Наверное, слишком пафосно. Но у Гарри этого пафоса в жизни было много, он и привык. Пора отвыкать, наверное, и прекращать думать.
Поэтому Гарри просто целует Полумну — потому что он так хочет.
— Ты же научишь меня быть собой? — серьёзно спрашивает он, отстраняясь, и ему совсем не смешно и не весело.
— Я и сама не умею, — фыркает Полумна, приглаживая свои волосы, а волосы Гарри наоборот лохматит, когда надевает на его голову венок из этих странных, но от того не менее прекрасных цветов. — Будем учиться вместе, — она улыбается. — Будешь печенье?
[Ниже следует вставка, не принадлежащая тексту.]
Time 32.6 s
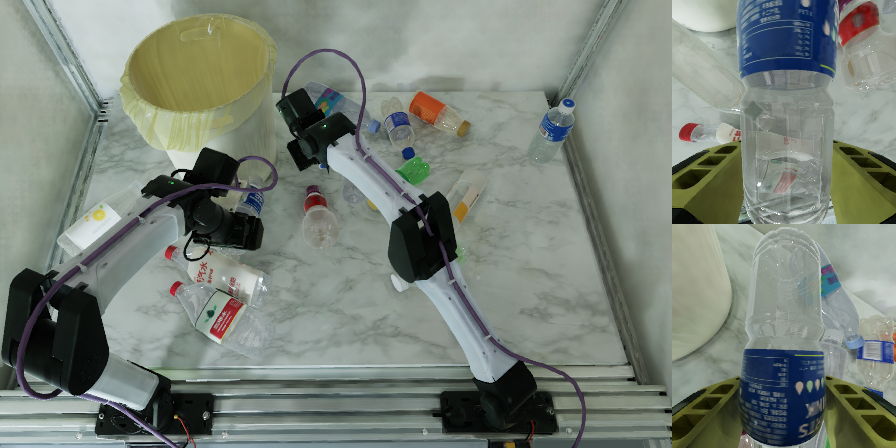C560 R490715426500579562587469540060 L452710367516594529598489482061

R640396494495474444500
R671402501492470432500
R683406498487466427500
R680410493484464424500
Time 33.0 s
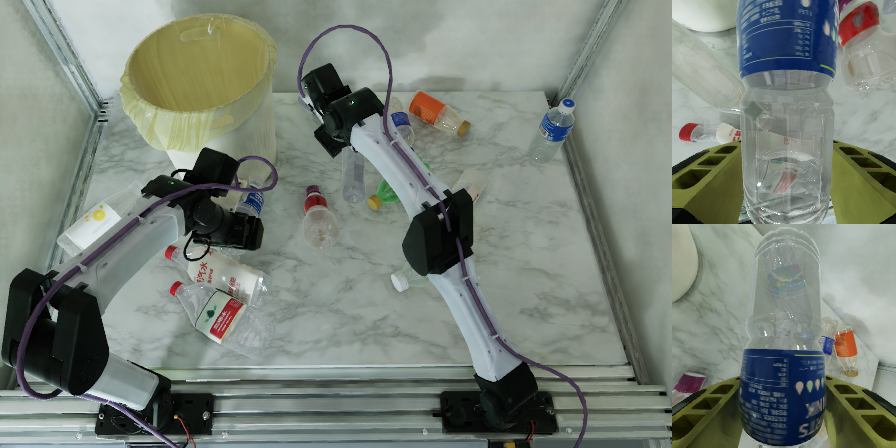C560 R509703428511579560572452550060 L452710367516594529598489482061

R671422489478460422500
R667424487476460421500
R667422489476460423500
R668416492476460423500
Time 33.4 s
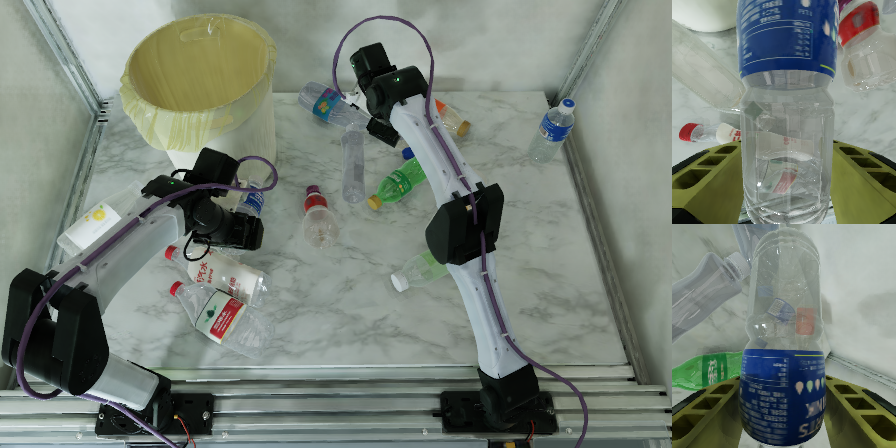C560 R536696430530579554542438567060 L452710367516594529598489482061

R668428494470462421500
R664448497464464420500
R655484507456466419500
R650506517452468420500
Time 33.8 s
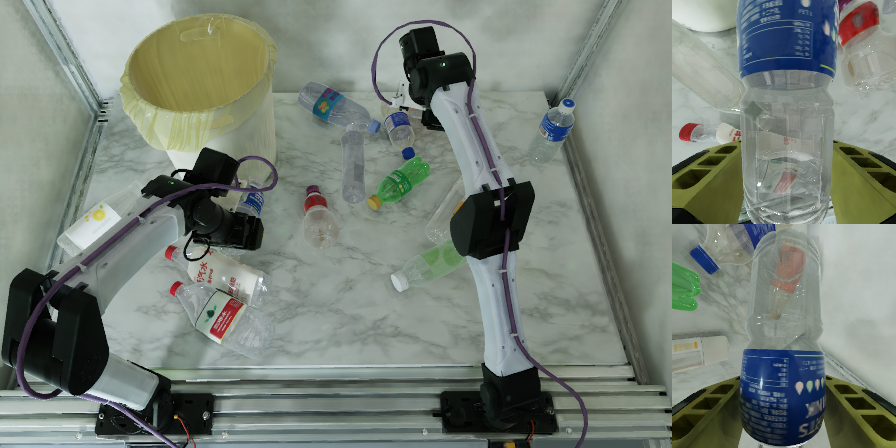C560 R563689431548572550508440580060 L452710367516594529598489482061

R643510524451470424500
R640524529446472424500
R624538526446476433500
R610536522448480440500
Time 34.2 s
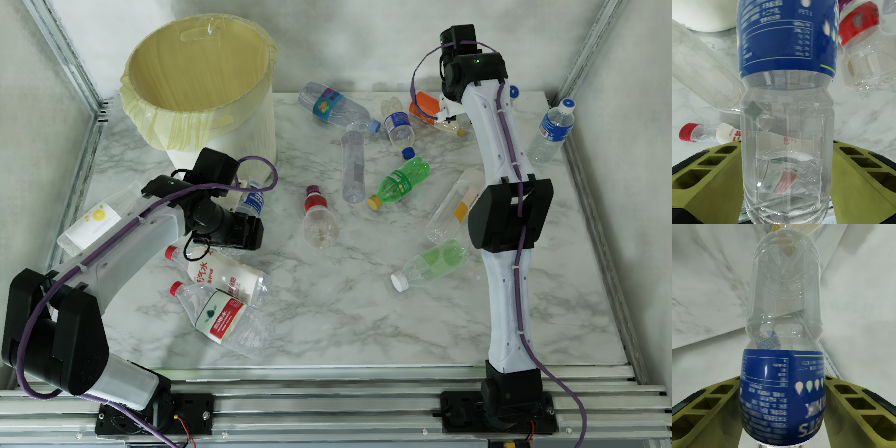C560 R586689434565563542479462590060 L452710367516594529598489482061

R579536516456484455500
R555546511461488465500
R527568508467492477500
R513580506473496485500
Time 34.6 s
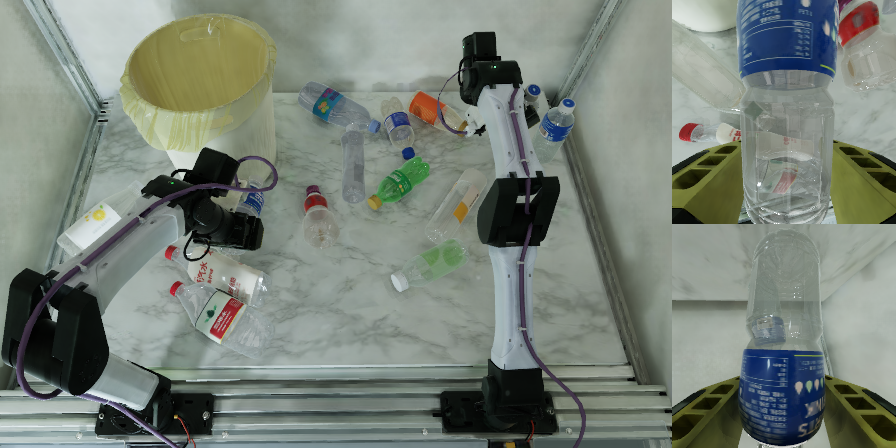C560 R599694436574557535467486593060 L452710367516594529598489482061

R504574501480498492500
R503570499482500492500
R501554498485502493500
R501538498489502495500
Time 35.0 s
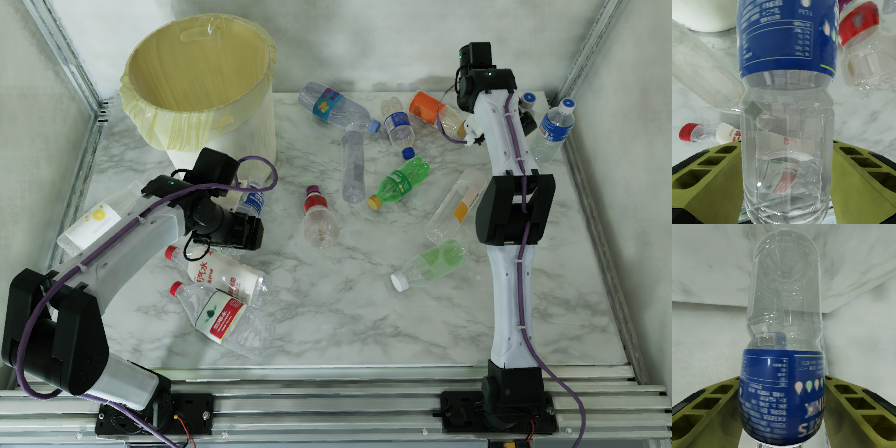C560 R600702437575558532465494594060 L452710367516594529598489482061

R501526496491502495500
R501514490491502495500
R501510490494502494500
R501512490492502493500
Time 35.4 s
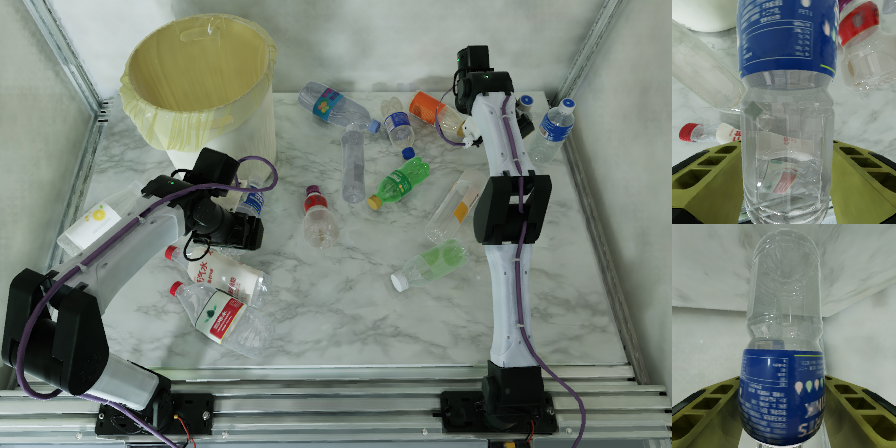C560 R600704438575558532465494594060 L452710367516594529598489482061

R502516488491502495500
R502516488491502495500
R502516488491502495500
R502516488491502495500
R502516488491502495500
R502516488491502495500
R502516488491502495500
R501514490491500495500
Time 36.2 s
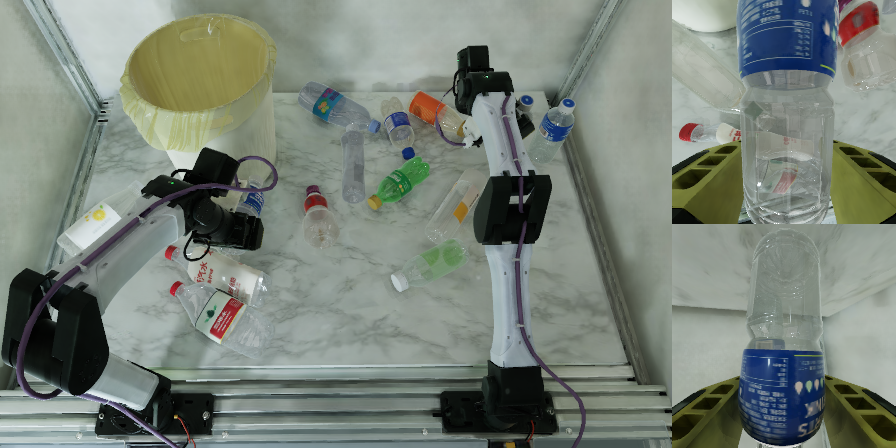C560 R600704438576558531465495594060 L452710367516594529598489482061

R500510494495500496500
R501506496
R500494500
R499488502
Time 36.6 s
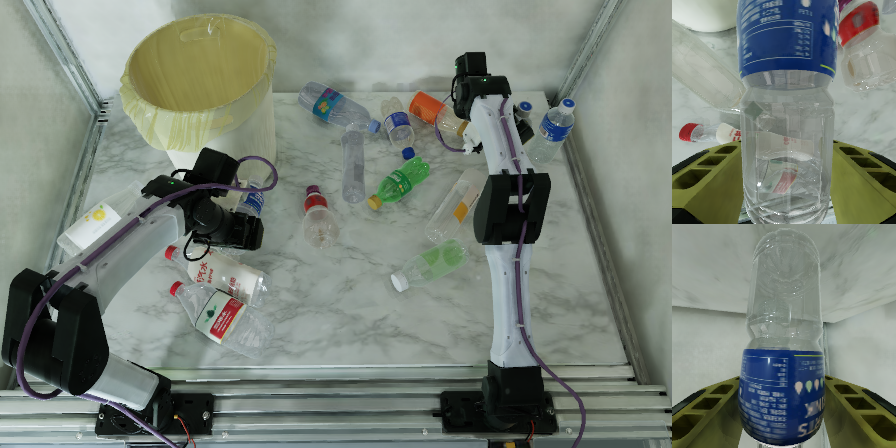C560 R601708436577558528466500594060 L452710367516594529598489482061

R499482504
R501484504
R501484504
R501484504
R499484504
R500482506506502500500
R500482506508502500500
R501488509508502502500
Гарри соглашается. Правда, съесть удаётся лишь пару кусочков, ведь устоять против жалобных глазок зверька совершенно невозможно, а ради тихого смеха Полумны можно пожертвовать печеньем совсем.
Гарри в кои-то веки отчего-то совершенно спокойно.
Глаза у Полумны мягко светятся добротой и нежностью, она смеётся, одной рукой гладит непослушную шёрстку зверька, а другой — ладонь Гарри, а после начинает рассказывать что-то про цветы.
Её рассказ совершенно вытесняет из головы мысли о будущем и об остальном мире, её голос таинственным образом вплетается в лёгкий шелест ветра, а Гарри слушает и в определённый миг чувствует на лице улыбку.
Наверное, это волшебней магии. И — в чём Гарри внезапно становится уверен — свою настоящую сказку он всё же нашёл.